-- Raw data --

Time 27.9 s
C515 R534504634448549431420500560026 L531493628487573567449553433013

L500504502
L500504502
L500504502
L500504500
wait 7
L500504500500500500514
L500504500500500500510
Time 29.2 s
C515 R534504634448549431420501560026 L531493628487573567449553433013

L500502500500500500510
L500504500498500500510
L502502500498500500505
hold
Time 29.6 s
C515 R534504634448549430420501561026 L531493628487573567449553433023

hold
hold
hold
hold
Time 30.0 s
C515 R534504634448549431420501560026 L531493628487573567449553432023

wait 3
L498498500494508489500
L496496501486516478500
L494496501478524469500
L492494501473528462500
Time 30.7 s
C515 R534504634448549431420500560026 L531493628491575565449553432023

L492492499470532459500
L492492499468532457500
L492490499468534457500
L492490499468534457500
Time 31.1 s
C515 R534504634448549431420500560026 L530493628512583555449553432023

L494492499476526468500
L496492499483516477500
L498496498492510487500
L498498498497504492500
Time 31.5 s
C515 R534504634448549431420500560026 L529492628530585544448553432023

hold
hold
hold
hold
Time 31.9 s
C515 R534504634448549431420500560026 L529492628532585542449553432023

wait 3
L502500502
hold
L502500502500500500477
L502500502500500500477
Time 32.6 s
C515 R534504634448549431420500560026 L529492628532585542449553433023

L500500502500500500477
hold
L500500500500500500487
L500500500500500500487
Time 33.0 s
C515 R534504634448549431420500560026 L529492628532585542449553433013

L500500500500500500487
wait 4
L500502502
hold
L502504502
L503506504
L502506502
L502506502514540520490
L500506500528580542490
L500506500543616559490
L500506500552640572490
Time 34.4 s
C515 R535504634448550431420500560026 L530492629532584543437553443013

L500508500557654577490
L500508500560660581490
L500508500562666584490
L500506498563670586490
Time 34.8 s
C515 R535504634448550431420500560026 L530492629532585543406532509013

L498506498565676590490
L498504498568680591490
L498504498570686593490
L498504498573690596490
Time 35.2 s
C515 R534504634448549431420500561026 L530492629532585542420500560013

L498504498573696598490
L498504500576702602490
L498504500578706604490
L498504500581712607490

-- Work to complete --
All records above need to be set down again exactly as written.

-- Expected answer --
Time 27.9 s
C515 R534504634448549431420500560026 L531493628487573567449553433013

L500504502
L500504502
L500504502
L500504500
wait 7
L500504500500500500514
L500504500500500500510
Time 29.2 s
C515 R534504634448549431420501560026 L531493628487573567449553433013

L500502500500500500510
L500504500498500500510
L502502500498500500505
hold
Time 29.6 s
C515 R534504634448549430420501561026 L531493628487573567449553433023

hold
hold
hold
hold
Time 30.0 s
C515 R534504634448549431420501560026 L531493628487573567449553432023

wait 3
L498498500494508489500
L496496501486516478500
L494496501478524469500
L492494501473528462500
Time 30.7 s
C515 R534504634448549431420500560026 L531493628491575565449553432023

L492492499470532459500
L492492499468532457500
L492490499468534457500
L492490499468534457500
Time 31.1 s
C515 R534504634448549431420500560026 L530493628512583555449553432023

L494492499476526468500
L496492499483516477500
L498496498492510487500
L498498498497504492500
Time 31.5 s
C515 R534504634448549431420500560026 L529492628530585544448553432023

hold
hold
hold
hold
Time 31.9 s
C515 R534504634448549431420500560026 L529492628532585542449553432023

wait 3
L502500502
hold
L502500502500500500477
L502500502500500500477
Time 32.6 s
C515 R534504634448549431420500560026 L529492628532585542449553433023

L500500502500500500477
hold
L500500500500500500487
L500500500500500500487
Time 33.0 s
C515 R534504634448549431420500560026 L529492628532585542449553433013

L500500500500500500487
wait 4
L500502502
hold
L502504502
L503506504
L502506502
L502506502514540520490
L500506500528580542490
L500506500543616559490
L500506500552640572490
Time 34.4 s
C515 R535504634448550431420500560026 L530492629532584543437553443013

L500508500557654577490
L500508500560660581490
L500508500562666584490
L500506498563670586490
Time 34.8 s
C515 R535504634448550431420500560026 L530492629532585543406532509013

L498506498565676590490
L498504498568680591490
L498504498570686593490
L498504498573690596490
Time 35.2 s
C515 R534504634448549431420500561026 L530492629532585542420500560013

L498504498573696598490
L498504500576702602490
L498504500578706604490
L498504500581712607490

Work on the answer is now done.